Studying MyCat deepens understanding of distributed architecture, including related technologies such as ZooKeeper for consistency, HAProxy/keepalived for high availability, clustering, load balancing, and disaster recovery.
3. Recommended Resources
1. Large‑Scale Distributed Website Architecture Design and Practice (link)
2. Large‑Scale Website Technical Architecture: Core Principles and Case Studies (link)
3. Large‑Scale Website Systems and Java Middleware Practice (link)
4. Distributed Java Applications: Fundamentals and Practice (link)
4. Evolution of Distributed Architecture
1) Initial Stage
All resources (applications, databases, files) reside on a single server.
2) Separation of Application, Data, and File Services
As traffic grows, additional web servers are added, and application, database, and file services are deployed on separate machines.

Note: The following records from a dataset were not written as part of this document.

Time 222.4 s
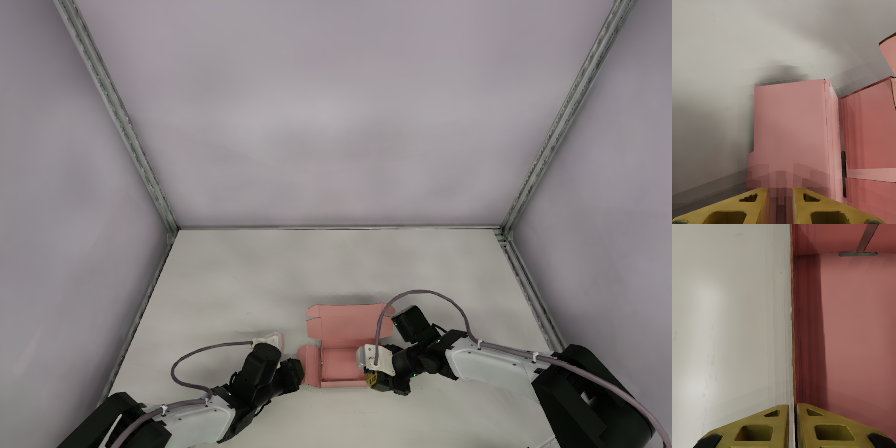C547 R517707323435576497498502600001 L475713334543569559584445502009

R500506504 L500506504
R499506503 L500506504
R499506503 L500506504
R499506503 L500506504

3) Introducing Caching to Improve Performance
80 % of traffic typically accesses 20 % of data; caching (local and remote distributed) stores hot data in cache servers, reducing database load.
4) Application Server Clustering
After sharding databases, additional application servers are added; load balancers distribute requests across multiple servers to avoid single‑node bottlenecks.
5) Database Read‑Write Splitting
When write operations become a contention point, separating read and write traffic across different servers alleviates pressure.
6) Reverse Proxy and CDN Acceleration
CDN and reverse proxies cache content to speed up access and reduce backend load.
7) Distributed File Systems and Distributed Databases
When data volume grows, both file storage and databases are split and distributed across multiple nodes.
8) Adoption of NoSQL and Search Engines
Complex business needs lead to the use of NoSQL databases and search engines for flexible storage and retrieval.
9) Business‑Level Splitting
Systems are refactored by dividing functionality into independent services (vertical splitting) or extracting reusable components into distributed services (horizontal splitting).
10) Distributed Services
Common modules are extracted and deployed as shared services that multiple applications call, reducing duplicated connections and improving scalability.
5. Challenges Faced by Distributed Services
1) Managing an ever‑growing number of service URLs becomes difficult, and hardware load balancers become single points of pressure.
2) Service dependencies become tangled, making it hard to determine startup order.
3) Increasing call volume raises capacity questions: how many machines are needed and when to add them?
4) Communication overhead grows; identifying owners of failing services and understanding parameter contracts becomes harder.
5) Multiple consumers of a service raise concerns about maintaining quality of service.
6) Continuous upgrades can cause unexpected failures (e.g., cache bugs causing memory overflow); strategies such as graceful degradation or resource throttling are needed to limit impact.